With zero CCl4 emissions reported, atmospheric concentrations of the compound should have declined at an expected rate of four per cent per year. Observations from the ground showed atmospheric concentrations were only declining by one per cent per year.

Liang and colleagues used NASA’s 3-D GEOS Chemistry Climate Model and data from global networks of ground-based observations. with measurements made by scientists at the National Oceanic and Atmospheric Administration’s (NOAA’s) Earth System Research Laboratory and NOAA’s Cooperative Institute for Research in Environmental Sciences at the University of Colorado, Boulder.

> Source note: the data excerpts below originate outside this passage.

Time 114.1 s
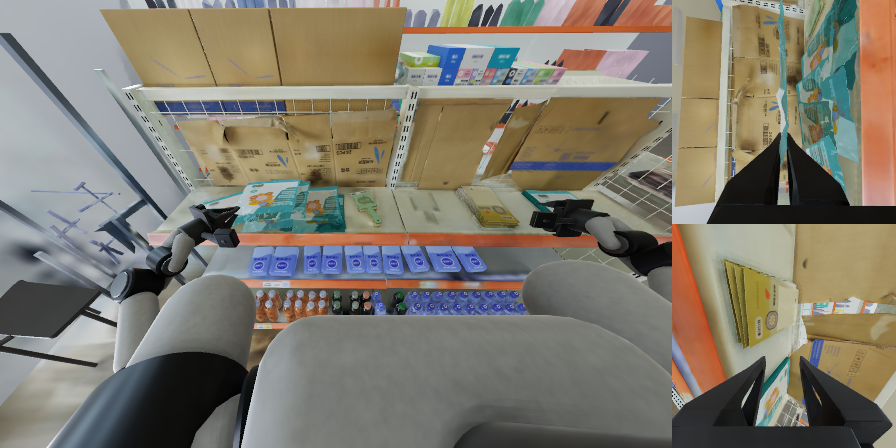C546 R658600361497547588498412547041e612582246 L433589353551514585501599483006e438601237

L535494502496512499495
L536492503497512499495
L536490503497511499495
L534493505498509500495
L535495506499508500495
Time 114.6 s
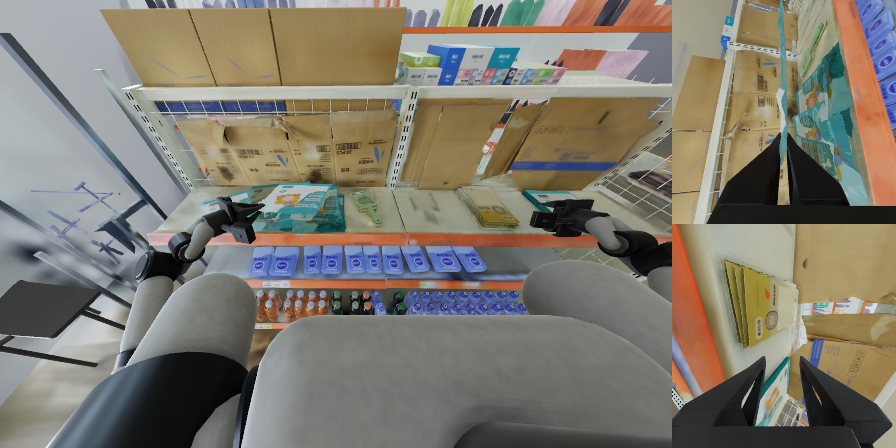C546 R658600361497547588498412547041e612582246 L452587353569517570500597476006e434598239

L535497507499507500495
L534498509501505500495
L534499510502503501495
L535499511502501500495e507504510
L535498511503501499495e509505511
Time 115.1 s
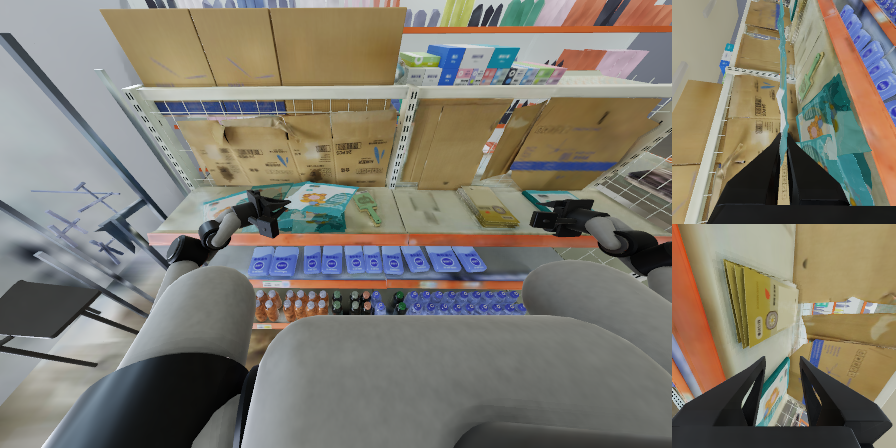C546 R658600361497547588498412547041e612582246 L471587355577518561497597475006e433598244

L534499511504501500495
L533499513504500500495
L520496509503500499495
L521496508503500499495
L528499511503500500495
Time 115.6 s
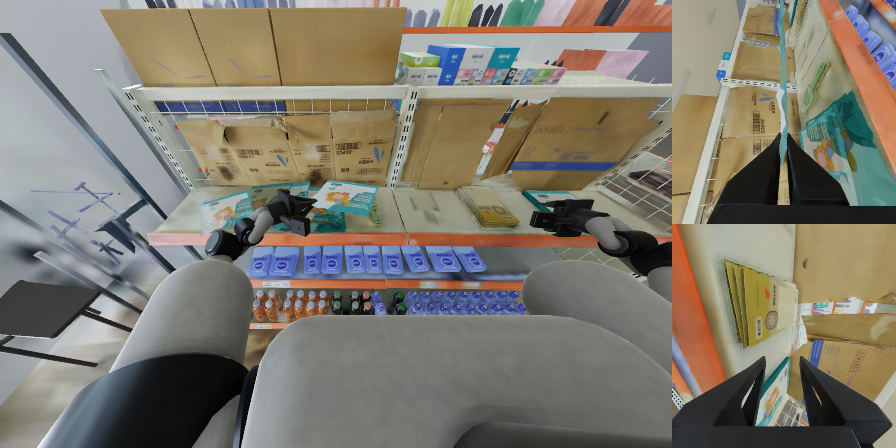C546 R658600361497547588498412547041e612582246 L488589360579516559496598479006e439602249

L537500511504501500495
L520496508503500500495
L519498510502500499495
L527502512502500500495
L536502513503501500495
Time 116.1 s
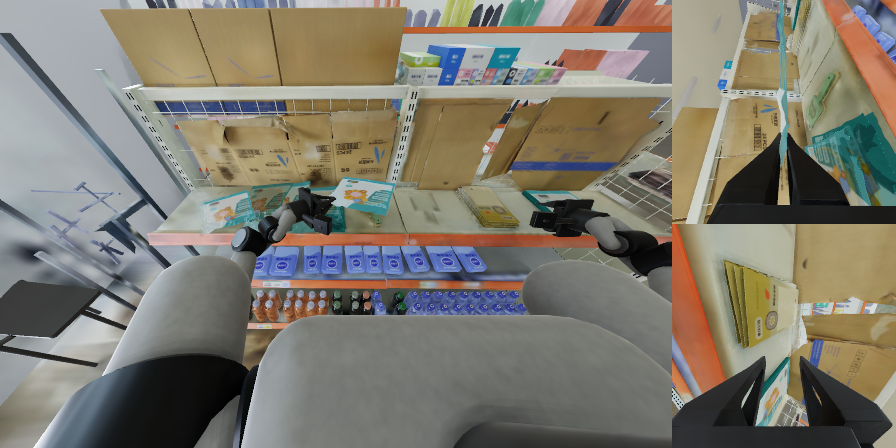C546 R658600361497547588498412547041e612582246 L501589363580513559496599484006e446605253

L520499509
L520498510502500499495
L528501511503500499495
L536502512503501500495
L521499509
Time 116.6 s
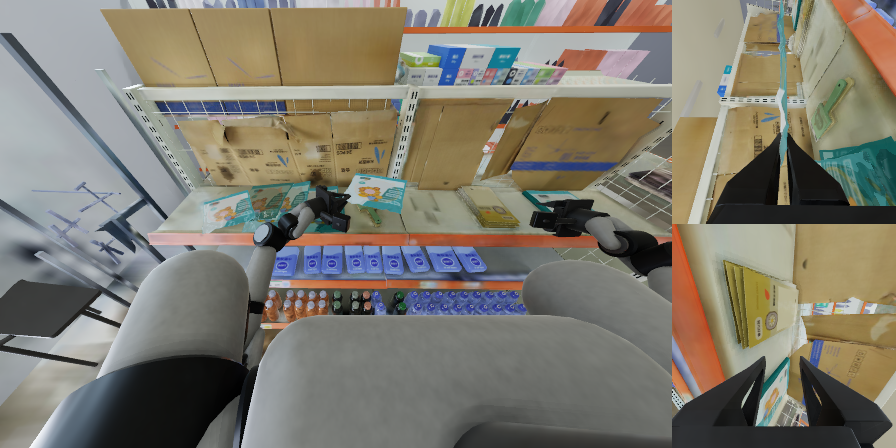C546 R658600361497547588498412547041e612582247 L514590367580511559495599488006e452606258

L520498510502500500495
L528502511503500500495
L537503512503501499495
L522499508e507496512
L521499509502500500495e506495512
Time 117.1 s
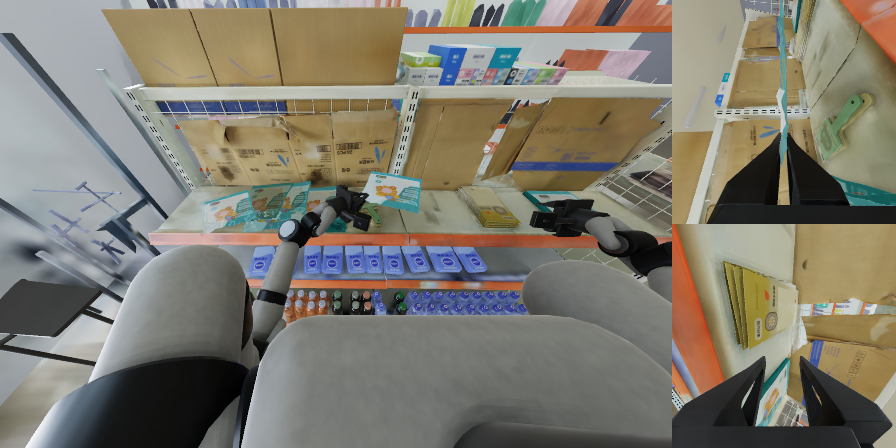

It said model simulations of global atmospheric chemistry and the losses of CCl4 due to interactions with soil and the oceans pointed to an unidentified ongoing current source of CCl4. The results produced the first quantitative estimate of average global CCl4 emissions from 2000-2012.

In addition to unexplained sources of CCl4, the model results showed the chemical stays in the atmosphere 40 per cent longer than previously thought.

The research was published online in the Geophysical Research Letters.

Paul Newman, Chief Scientist for atmospheres at NASA’s Goddard Space Flight Centre, and a co-author of the study said: “People believe the emissions of ozone-depleting substances have stopped because of the Montreal Protocol.”

“Unfortunately, there is still a major source of CCl4 out in the world.”

NASA monitors and develops new ways to observe and study Earth’s interconnected natural systems with long-term data records and computer analysis tools to better see how our planet is changing.

The agency shares the unique knowledge with the global community and works with institutions in the United States and around the world that contribute to understanding and protecting our home planet.